Annihilation and Darkest Hour

Yesterday, I saw two movies as well as attending Jill Lepore’s J.F. Priestley lecture on “Numbers.” The first was Annihilation starring Natalie Portman and directed by Alex Garland (who previously directed Ex Machina) that I saw with my youngest son at a movie theatre (it has to be seen on a full wide or even IMAX screen to be really appreciated) before I went to the lecture. The second was the Winston Churchill movie, Joe Wright’s Darkest Hour with Gary Oldham offering a simply outstanding portrayal of Winston Churchill. I saw that movie in the evening on TV. Since I slept in until 6:00 a.m. this morning, I might not finish this blog today. For I need to take a driver’s test given that I have turned 80. And I want to hear Jill Lepore’s third lecture on data which I am going to hear this afternoon with one of my grandsons.

My son loved Annihilation. I hated it. There is no question that it was an extraordinary visual experience; the imagery throughout blows your mind. But it is also a horror film in which at every turn there is another horrible creature or spectacle about to attack the five brave women who have entered the “Shimmer” to find out why no one comes out who has gone in to the spreading alien presence on earth.

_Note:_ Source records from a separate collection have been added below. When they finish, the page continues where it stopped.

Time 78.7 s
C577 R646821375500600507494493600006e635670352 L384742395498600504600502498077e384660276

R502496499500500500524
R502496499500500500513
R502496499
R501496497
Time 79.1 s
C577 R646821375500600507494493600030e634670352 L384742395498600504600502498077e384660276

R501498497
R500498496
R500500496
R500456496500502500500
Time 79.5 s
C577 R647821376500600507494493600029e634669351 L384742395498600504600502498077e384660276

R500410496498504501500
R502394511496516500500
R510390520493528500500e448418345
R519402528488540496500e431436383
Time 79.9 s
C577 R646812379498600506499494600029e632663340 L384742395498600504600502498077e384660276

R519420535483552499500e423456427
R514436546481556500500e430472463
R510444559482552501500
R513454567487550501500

One explanation for our radically different reactions to the film is that he loves horror movies and I cannot abide them.

But that is an insufficient explanation. For I could have enjoyed the visual and visionary spectacle and tried to ignore the cliché of the five-person team of individuals with different characters and motives going on such a suicidal mission, with one important and significant exception – the team in the current era of #Me Too was all female. The plot, instead of lauding the women for their courage, played up the “fact” that each was driven by a different self-destructive motive. Except Natalie Portman as Lena, who was the only one of the five that survived and returned to tell the tale.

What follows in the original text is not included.